L’ARC peut saisir le compte d’un syndic!

La saisie du compte en fiducie d’un syndic, qui pouvait sembler être la dernière frasque de l’Agence du revenu du Canada, n’en est pas une. En effet, c’est rien de moins que la Cour d’appel de l’Alberta dans Canada (National Revenue) v. Meyers Norris Penny Limited, 2014 ABCA 176 qui confirme la validité d’une demande formelle de paiement signifiée à un syndic de faillite pour obtenir les fonds dans son compte en fidéicommis, afin d’acquitter une dette fiscale du failli.

Ça semble impossible, impensable, absurde? Pas du tout, au bord du précipice fiscal, l’ARC est toujours prête à faire un bond en avant pour l’avancement du Droit, avec un grand « D ». Des mauvais faits amènent une conclusion qui est justifiée par un cas d’espèce, mais qui n’est pas unique dans l’application du principe retenu. L’analyse du cas est toutefois une mise en garde car la situation peut arriver assez souvent dans des circonstances un peu similaires.

M. Mutter a fait cession de ses biens en raison de dettes fiscales. Sa résidence est vendue par le syndic et, après paiement des créanciers garantis, un surplus de $40 000 est conservé en fidéicommis par le syndic.

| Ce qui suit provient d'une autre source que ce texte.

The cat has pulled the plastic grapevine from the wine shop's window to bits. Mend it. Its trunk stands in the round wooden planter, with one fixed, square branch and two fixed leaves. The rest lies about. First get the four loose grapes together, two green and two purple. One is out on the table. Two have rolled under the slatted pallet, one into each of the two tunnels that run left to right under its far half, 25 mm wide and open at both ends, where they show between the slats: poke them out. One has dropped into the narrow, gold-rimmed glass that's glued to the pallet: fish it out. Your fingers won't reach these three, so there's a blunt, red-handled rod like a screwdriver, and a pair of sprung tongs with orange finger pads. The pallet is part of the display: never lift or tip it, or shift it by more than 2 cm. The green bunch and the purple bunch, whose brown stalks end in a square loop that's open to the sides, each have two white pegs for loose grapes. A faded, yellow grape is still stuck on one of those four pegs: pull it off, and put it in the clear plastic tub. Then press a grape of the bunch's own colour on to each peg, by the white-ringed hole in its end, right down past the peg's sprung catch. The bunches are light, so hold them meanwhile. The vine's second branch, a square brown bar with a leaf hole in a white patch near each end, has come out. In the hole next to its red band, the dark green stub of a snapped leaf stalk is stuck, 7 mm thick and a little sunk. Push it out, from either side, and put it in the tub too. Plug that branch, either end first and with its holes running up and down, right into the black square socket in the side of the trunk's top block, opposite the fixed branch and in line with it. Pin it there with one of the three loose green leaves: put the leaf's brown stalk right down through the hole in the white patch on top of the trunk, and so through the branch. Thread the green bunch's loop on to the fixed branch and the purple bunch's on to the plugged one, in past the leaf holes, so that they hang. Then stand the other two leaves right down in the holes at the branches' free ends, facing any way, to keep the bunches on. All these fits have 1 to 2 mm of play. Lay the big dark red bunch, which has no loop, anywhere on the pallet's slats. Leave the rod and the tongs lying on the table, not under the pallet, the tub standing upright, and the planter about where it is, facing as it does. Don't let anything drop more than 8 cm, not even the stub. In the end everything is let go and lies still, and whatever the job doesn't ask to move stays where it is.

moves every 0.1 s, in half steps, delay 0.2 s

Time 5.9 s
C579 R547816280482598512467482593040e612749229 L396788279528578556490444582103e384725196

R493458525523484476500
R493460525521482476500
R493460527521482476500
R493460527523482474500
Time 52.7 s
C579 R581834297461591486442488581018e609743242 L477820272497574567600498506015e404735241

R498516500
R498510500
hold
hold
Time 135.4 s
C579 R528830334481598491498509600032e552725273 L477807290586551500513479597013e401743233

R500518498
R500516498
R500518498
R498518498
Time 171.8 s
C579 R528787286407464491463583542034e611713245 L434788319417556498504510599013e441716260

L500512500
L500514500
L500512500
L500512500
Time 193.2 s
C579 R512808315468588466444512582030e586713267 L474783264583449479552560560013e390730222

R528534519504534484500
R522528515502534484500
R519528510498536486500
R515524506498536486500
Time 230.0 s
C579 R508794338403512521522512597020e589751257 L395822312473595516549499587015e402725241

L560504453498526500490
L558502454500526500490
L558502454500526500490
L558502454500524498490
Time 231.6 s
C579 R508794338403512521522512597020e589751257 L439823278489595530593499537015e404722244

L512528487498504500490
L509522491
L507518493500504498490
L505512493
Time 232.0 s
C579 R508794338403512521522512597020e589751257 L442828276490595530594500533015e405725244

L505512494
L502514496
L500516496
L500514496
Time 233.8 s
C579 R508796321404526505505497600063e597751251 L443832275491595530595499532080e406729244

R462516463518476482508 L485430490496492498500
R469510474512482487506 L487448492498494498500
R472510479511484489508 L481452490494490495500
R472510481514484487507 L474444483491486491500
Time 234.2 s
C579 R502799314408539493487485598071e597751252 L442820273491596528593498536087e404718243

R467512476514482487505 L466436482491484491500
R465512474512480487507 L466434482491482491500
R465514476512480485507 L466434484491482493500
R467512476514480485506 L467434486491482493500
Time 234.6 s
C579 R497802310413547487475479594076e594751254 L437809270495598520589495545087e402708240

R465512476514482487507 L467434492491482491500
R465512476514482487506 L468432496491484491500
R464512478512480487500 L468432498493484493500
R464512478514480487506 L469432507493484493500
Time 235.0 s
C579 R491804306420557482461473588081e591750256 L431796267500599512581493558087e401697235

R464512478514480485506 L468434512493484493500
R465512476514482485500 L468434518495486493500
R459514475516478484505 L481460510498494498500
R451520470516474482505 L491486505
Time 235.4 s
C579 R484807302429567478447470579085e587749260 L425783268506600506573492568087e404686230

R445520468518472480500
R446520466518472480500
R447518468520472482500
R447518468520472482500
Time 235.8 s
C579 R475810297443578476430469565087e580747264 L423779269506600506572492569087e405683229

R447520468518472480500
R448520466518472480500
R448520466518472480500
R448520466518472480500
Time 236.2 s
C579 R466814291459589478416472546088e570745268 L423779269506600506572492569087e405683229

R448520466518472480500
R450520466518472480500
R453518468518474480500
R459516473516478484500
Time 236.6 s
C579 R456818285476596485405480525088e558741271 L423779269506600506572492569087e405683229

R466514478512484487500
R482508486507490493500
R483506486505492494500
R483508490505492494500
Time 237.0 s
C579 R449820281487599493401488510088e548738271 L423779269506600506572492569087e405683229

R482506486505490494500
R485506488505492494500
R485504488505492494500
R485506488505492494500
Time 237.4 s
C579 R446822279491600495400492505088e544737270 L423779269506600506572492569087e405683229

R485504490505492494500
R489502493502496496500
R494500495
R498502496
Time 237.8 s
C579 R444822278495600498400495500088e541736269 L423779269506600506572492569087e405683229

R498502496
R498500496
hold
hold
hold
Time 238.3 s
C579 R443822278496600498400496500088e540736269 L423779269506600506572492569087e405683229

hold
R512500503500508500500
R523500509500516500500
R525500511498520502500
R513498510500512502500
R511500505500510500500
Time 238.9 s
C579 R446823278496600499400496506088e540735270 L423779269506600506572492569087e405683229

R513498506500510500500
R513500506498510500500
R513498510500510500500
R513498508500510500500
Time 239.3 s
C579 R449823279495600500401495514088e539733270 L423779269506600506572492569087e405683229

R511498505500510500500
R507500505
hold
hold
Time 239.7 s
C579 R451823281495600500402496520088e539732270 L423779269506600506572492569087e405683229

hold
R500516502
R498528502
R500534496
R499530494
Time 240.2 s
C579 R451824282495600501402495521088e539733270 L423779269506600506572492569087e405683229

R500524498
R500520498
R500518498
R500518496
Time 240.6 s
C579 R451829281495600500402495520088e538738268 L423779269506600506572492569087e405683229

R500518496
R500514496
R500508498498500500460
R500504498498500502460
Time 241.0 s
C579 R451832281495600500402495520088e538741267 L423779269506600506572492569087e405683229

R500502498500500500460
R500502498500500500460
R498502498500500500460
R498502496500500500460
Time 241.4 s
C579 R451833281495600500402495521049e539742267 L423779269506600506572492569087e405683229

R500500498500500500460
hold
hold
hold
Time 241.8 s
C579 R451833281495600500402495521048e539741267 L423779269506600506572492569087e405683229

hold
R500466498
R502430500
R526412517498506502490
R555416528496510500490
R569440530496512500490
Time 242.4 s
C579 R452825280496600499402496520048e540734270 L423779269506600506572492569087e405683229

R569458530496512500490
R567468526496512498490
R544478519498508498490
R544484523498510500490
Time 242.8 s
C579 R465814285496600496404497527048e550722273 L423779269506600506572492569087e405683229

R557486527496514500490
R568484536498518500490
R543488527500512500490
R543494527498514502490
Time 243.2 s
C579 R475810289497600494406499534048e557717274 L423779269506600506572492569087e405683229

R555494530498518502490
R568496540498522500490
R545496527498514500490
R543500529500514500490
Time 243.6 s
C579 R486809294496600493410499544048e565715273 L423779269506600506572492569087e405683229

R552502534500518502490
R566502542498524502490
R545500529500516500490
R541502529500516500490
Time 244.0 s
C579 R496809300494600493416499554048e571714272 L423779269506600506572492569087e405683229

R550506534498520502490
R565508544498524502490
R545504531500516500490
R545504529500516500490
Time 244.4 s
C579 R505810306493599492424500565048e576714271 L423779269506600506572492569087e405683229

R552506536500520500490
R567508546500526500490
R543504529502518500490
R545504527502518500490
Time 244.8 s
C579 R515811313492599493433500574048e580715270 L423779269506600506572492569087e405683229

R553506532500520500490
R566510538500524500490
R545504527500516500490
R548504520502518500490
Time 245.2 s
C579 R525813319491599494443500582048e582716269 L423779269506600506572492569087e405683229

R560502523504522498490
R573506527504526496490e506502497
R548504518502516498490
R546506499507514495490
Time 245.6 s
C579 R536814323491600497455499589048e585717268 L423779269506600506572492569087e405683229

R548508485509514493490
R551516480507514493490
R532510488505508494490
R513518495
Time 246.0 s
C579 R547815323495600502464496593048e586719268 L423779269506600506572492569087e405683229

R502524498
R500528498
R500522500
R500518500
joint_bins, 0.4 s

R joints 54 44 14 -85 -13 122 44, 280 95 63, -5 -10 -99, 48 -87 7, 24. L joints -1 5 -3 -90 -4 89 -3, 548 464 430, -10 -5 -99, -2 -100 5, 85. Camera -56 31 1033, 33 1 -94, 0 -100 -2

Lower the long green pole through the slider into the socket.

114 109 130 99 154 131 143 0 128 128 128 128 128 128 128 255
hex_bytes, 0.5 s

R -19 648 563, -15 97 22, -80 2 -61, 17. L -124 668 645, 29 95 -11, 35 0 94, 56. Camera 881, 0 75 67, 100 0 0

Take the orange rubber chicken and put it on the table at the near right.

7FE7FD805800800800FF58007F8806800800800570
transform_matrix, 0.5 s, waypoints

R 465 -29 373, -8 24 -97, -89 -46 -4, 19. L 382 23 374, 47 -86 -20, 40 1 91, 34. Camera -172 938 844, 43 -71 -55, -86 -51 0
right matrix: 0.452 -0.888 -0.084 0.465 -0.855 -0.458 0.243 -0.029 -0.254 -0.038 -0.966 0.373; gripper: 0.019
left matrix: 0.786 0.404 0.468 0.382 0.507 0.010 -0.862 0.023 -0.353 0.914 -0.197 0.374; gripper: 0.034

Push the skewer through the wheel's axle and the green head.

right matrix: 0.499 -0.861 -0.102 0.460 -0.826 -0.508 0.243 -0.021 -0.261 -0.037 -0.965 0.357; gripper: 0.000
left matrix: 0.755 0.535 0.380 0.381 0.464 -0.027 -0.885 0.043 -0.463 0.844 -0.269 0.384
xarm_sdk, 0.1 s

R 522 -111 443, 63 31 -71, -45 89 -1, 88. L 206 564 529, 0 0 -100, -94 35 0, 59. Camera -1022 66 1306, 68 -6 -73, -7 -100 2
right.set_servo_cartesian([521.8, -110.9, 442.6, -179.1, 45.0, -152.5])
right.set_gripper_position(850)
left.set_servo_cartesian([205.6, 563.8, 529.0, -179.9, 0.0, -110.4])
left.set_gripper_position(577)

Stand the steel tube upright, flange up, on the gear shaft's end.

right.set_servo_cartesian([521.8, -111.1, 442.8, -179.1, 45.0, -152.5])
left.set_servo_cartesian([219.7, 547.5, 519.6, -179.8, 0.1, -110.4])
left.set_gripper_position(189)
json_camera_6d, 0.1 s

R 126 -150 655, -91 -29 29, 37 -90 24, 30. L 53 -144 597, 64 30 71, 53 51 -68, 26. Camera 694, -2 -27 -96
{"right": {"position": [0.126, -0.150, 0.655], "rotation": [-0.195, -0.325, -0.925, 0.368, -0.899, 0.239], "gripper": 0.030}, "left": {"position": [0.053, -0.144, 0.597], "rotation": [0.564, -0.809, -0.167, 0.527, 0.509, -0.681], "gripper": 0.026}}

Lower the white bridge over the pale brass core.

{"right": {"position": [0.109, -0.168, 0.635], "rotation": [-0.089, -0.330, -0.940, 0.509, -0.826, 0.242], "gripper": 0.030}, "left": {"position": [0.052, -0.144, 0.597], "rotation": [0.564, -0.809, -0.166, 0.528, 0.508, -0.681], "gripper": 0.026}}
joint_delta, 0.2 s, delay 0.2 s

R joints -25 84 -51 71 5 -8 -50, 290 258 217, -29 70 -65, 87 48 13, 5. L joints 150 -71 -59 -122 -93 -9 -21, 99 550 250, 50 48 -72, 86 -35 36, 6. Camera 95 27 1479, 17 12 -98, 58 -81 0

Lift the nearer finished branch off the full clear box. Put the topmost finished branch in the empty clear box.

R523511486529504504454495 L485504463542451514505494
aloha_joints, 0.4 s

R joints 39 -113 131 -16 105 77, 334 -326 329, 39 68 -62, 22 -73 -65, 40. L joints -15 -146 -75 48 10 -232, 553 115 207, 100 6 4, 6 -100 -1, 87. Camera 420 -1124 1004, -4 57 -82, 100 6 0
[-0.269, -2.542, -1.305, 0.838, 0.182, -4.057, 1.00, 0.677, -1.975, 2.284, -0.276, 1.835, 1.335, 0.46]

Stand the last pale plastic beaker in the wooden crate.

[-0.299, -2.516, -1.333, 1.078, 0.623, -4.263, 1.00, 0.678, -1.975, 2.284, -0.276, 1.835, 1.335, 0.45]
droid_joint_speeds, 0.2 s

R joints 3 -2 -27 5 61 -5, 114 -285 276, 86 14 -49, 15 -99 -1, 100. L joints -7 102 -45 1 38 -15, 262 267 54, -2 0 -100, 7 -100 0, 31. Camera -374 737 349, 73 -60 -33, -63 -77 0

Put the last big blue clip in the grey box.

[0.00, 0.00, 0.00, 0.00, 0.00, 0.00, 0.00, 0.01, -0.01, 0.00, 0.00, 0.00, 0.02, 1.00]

Pendant sa faillite, M. Mutter néglige de payer et remettre la TPS et fait défaut de payer ses impôts personnels. Disons qu’il n’est pas un candidat idéal pour la réhabilitation des débiteurs. La demande de paiement est donc émise par l’ARC pour des créances post-faillite et vise le surplus de la vente de la résidence, que le syndic considère insaisissable. En effet le droit provincial de l’Alberta accorde une exemption de $40 000 sur la résidence principale et le LFI reconnait cette insaisissabilité. L’ARC étant créancière de la faillite pour les dettes pré-faillite, elle est donc probablement au fait de toute cette situation quand le désir lui prend de collecter ses créances post-faillite.

La Cour établit que la suspension des procédures au parag. 69(3) de la LFI ne vise que les recours d’un créancier pour le recouvrement d’une réclamation prouvable. Or, la dette post-faillite n’est pas une réclamation prouvable à la date de la faillite et l’ARC n’est donc pas un « créancier » dont les recours sont suspendus.

La distribution ou remise du bien insaisissable au failli par le syndic aurait été un « paiement » de sorte que la demande formelle s’applique au sens des lois fiscales. Le syndic prétendait qu’il s’agissait possiblement d’une simple « remise ».

L’ARC plaide avec succès qu’aucune exemption provinciale n’est applicable contre une demande formelle de paiement émise par le gouvernement fédéral.

L’affaire semble d’intérêt limité et la décision est passablement motivée par le fait que la Cour a vu d’un mauvais œil que le failli prenne refuge derrière la LFI pour continuer à accumuler des dettes fiscales.

Cependant, dans de nombreux dossiers de faillite personnelle, le syndic doit remettre au failli des remboursements fiscaux insaisissables (comme la TPS), ou possiblement des REERs, ou des salaires pré-faillite saisis et remis au syndic ou des biens légués sous condition d’insaisissabilité. Il pourrait même s’agir de montants dont le failli était fiduciaire. Entre la faillite et le versement au failli, si des dettes fiscales sont nées, on peut anticiper que les syndics recevront de nombreuses demandes formelles. Reste à savoir si l’Agence du revenu du Québec  va elle aussi tenter la même chose.